Reflection Tokens Examples
- Safemoon (SAFEMOON). Safemoon launched just over a year ago and was one of the first reflection tokens in the crypto industry. The project has won over 2.5 million holders with a market cap of $2 billion. Safemoon’s smart contract charges 10% on top of any SAFEMOON transaction, with 5% distributed to investors and 5% going to Safemoon’s liquidity pool.
- EverGrow Coin (EGC). EverGrow Coin only launched in September last year but broke records on the BNB Chain for rapidly gaining investors through a unique reflection system. EverGrow Coin charges a 14% tax on EGC transactions with 8% instantly distributed to investors. However, EverGrow Coin does not reward token holders in its native EGC token (like SAFEMOON). Instead, EverGrow Coin pays out reflections in the stablecoin Binance USD (BUSD). EverGrow Coin has paid over $35 million in reflections within 5 months and is developing new applications (like the world’s first crypto-integrated content subscription platform, Crator) to generate even more rewards for loyal investors.
- Reflect Finance (RFI). RFI is a reflection token on the ETHereum network. It applies a 1% fee to RFI transactions which are automatically distributed among coinholders. The amount is dependent on the size of each investors’ position. RFI holders can also use their tokens for yield farming or staking without damaging RFI reflections.
Benefits Of Reflection Tokens
The Hold and Earn mechanism addresses selling pressure and excessive price movements and offers benefits to earn yield without staking. Other key issues addressed by the Hold and Earn mechanism include:
- DeFi yield generation: The Hold and Earn Mechanism awards bonuses, allowing holders to use their tokens to earn staking benefits without staking them and for other yield generation purposes.
- Fair distribution of earned tokens: The distribution process is automated, so it depends on how many tokens each user holds at any given time.

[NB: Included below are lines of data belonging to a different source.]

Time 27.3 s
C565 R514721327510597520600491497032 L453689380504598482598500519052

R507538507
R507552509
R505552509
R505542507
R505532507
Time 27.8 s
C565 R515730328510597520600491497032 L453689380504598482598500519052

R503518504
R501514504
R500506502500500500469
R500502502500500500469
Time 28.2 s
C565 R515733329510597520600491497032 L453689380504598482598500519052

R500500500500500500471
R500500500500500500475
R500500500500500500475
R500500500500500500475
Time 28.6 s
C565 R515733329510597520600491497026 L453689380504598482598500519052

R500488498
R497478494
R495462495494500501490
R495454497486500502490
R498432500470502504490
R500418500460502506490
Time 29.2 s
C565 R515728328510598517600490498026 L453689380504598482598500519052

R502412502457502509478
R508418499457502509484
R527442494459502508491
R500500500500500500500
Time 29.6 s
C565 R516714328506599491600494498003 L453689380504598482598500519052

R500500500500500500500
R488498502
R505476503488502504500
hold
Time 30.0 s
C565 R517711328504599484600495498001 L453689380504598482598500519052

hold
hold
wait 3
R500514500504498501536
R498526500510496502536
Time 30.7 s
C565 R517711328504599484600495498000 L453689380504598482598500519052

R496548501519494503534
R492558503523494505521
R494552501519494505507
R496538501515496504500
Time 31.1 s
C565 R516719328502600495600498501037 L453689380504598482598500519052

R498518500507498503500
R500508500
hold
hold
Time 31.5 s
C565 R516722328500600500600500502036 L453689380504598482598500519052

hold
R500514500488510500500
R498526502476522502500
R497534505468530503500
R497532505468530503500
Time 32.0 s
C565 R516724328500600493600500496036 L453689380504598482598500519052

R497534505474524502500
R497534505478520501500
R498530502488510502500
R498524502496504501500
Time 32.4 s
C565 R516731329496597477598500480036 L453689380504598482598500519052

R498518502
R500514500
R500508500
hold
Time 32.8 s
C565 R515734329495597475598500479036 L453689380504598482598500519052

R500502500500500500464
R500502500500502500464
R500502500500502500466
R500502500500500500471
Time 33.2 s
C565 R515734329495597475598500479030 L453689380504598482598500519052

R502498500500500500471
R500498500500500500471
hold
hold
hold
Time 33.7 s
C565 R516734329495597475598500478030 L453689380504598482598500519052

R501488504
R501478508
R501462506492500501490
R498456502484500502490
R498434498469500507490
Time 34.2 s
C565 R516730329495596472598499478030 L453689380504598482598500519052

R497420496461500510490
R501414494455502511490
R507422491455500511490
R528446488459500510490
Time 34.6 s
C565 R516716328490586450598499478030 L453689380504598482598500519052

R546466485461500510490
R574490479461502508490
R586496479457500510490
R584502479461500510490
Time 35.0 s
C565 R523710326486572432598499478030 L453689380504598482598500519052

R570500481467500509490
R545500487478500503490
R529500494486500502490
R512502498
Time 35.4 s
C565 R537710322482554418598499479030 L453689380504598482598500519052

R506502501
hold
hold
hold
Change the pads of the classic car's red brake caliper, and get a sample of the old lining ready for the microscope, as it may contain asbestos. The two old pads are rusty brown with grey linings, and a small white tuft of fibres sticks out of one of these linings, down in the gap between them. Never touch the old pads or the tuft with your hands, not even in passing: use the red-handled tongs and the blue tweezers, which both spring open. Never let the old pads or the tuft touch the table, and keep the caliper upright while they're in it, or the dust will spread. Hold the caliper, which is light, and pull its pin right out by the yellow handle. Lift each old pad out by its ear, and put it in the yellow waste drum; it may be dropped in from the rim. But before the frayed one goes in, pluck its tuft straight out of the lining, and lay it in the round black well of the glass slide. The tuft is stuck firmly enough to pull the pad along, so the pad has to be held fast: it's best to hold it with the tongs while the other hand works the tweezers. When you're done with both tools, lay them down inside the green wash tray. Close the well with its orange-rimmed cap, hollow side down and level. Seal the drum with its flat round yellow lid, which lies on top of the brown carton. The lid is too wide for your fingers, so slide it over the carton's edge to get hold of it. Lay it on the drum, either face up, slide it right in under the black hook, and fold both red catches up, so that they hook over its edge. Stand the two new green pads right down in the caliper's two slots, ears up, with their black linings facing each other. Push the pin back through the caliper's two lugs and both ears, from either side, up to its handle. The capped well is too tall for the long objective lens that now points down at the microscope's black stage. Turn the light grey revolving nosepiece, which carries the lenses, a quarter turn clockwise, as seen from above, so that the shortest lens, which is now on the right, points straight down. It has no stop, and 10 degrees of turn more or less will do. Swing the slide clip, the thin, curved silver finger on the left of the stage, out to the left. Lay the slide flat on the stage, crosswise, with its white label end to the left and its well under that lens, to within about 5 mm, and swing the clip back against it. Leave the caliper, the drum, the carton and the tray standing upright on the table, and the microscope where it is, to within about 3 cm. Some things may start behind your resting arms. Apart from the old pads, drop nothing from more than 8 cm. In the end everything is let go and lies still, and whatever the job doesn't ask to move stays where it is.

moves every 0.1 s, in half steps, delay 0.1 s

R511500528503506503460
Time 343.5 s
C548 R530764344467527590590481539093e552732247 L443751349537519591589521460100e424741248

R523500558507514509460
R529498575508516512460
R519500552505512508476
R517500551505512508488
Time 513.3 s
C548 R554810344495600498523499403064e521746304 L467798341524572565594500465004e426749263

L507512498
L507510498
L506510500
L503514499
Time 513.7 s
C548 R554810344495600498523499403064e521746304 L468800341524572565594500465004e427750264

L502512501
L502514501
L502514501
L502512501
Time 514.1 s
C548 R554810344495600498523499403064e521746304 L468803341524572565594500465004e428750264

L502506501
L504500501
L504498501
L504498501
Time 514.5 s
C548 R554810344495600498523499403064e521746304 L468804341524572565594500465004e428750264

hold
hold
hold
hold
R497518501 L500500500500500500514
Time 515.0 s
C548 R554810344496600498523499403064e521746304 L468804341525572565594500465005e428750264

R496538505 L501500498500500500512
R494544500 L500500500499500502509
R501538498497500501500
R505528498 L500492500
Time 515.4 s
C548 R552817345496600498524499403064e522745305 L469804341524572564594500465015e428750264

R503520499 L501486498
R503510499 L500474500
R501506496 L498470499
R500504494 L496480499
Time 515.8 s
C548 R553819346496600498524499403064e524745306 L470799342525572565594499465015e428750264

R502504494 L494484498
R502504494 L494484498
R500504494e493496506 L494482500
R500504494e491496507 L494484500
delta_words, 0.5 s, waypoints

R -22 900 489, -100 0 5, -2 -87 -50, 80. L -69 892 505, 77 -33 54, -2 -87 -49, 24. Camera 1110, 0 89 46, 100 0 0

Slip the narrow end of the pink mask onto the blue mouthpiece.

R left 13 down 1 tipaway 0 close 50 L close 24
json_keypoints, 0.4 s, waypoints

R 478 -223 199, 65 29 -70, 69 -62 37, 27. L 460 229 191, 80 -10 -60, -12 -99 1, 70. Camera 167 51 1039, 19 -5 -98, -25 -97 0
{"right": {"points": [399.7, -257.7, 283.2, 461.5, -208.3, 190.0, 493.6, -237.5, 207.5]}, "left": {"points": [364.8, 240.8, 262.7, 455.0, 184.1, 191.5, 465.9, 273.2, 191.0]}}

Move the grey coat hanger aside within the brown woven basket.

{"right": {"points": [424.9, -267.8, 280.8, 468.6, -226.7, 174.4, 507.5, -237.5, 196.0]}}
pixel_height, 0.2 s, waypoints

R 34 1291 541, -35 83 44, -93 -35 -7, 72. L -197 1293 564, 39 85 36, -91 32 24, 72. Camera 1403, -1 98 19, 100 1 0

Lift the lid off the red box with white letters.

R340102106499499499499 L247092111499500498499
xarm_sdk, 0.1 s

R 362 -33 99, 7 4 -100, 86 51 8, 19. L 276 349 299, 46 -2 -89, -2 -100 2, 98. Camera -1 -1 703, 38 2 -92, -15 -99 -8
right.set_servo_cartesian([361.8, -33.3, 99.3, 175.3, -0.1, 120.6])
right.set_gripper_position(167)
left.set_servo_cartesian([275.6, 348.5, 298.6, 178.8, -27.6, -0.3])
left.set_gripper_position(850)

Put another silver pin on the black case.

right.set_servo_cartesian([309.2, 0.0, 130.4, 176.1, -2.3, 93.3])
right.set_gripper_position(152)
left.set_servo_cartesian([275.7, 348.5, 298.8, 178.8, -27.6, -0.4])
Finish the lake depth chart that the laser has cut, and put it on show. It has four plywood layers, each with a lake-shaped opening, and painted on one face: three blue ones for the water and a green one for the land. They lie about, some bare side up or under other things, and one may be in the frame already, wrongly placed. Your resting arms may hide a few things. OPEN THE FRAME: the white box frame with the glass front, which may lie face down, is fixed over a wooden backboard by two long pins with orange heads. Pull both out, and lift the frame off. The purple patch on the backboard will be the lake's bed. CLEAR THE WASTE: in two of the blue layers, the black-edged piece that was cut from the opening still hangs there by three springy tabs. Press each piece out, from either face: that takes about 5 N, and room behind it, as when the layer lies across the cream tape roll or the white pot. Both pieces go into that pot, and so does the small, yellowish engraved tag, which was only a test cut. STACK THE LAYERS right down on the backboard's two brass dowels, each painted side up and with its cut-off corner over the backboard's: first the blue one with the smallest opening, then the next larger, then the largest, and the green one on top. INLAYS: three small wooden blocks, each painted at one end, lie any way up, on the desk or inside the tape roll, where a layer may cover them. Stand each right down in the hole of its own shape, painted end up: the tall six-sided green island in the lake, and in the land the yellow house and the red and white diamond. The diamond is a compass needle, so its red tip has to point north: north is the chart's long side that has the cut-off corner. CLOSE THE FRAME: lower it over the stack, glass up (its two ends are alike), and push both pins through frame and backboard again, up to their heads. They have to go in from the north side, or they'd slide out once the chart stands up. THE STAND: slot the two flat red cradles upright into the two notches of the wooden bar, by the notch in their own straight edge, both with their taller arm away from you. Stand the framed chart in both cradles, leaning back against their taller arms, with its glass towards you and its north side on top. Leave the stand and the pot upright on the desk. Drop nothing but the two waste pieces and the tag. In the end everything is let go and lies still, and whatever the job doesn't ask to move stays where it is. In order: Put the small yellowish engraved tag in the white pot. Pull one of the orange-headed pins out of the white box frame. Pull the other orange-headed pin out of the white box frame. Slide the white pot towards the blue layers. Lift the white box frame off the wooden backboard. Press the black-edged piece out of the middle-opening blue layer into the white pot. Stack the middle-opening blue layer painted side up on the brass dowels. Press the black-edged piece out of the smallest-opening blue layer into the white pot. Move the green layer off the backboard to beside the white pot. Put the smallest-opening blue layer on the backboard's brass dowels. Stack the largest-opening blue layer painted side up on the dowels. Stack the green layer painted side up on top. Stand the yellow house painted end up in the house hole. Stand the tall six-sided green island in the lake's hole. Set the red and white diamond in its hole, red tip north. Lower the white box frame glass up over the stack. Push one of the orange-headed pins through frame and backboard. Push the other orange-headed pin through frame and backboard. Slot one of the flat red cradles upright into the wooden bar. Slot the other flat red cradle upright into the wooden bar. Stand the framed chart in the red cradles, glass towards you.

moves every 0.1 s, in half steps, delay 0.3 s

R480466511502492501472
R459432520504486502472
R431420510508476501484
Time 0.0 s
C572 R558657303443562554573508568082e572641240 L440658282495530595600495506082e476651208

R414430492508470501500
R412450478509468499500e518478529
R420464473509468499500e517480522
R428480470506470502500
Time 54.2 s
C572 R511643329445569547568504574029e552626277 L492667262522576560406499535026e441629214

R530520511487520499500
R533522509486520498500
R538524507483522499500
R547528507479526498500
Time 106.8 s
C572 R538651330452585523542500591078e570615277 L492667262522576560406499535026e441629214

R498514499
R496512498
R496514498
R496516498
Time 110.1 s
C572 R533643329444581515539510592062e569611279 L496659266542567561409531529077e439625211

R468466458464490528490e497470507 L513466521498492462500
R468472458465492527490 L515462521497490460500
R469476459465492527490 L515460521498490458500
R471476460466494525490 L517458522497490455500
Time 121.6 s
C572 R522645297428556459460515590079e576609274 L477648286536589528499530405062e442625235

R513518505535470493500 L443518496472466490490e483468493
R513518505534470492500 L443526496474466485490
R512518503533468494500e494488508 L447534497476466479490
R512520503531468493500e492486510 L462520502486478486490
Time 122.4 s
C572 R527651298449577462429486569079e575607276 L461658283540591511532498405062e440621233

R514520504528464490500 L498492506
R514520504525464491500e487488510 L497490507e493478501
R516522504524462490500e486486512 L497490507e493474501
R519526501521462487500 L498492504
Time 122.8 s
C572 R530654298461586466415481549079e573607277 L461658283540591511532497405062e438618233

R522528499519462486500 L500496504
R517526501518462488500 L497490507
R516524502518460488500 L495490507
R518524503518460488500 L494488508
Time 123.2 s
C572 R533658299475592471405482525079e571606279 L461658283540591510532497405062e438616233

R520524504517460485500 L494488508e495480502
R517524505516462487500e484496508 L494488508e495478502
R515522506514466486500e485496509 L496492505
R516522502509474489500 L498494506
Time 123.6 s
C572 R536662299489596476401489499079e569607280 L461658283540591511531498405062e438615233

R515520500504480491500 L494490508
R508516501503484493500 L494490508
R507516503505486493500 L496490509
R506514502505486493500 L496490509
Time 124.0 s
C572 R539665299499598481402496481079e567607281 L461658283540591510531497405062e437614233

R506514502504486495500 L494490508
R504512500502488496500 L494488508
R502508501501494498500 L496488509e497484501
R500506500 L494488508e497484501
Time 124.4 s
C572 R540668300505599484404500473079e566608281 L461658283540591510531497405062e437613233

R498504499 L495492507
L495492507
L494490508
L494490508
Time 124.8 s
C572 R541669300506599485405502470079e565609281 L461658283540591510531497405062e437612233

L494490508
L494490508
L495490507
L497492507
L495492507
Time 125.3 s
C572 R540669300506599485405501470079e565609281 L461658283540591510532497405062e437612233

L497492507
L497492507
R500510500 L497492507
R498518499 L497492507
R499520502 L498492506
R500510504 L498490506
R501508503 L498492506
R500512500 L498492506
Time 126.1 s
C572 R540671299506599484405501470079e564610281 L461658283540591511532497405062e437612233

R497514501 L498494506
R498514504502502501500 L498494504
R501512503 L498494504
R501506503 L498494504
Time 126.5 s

- No Staking: Each altcoin project aims to incorporate a unique approach to earning yield by investing in it. The Hold and Earn Model enables holders to earn yield for holding, eliminating the need to stake their crypto.
Risks Of Reflection Tokens
- Most projects currently utilizing reflection mechanisms are meme coins and do not have a sound business model.
- Reflection tokens are still a new concept and haven't been tested well enough.
- The high transaction fees of most reflection tokens make them a bad choice for transactions.
Are Reflection Tokens Safe?
Reflection tokens provide a new way of earning passive income that is yet to stand the test of time. Most of the cryptocurrencies using reflection mechanisms are new, considering they haven't been around for more than a year. Since they are a very new asset in the cryptocurrency space, the amount of crypto scams and potential rug pull projects need to be a concern.
Making a decision to buy reflection tokens should be based on a user’s risk tolerance level - are they ready to take on the risk of investing in a fairly new promising model or do they prefer to observe the long-term effect on the market before investing any money? While there’s no direct answer to this question, the rule of thumb before investing in any tokens is to do due diligence by conducting thorough research about the project.
Closing Thoughts
The purpose of reflection tokens is to help generate passive income and loyalty through the redistribution of rewards. While the concept of reflection tokens may be enticing, the projects themselves are new – most reflection tokens aren’t in the top 100 cryptocurrencies by market cap and are viewed as memecoins.
Hence, it is extremely important to do your own due diligence before investing in any reflection token. Hopefully this article has provided a strong base understanding of crypto reflection meaning and how they work, for you to be able to dive deeper into tradeoffs and determine if it’s worth an allocation in your investment portfolio.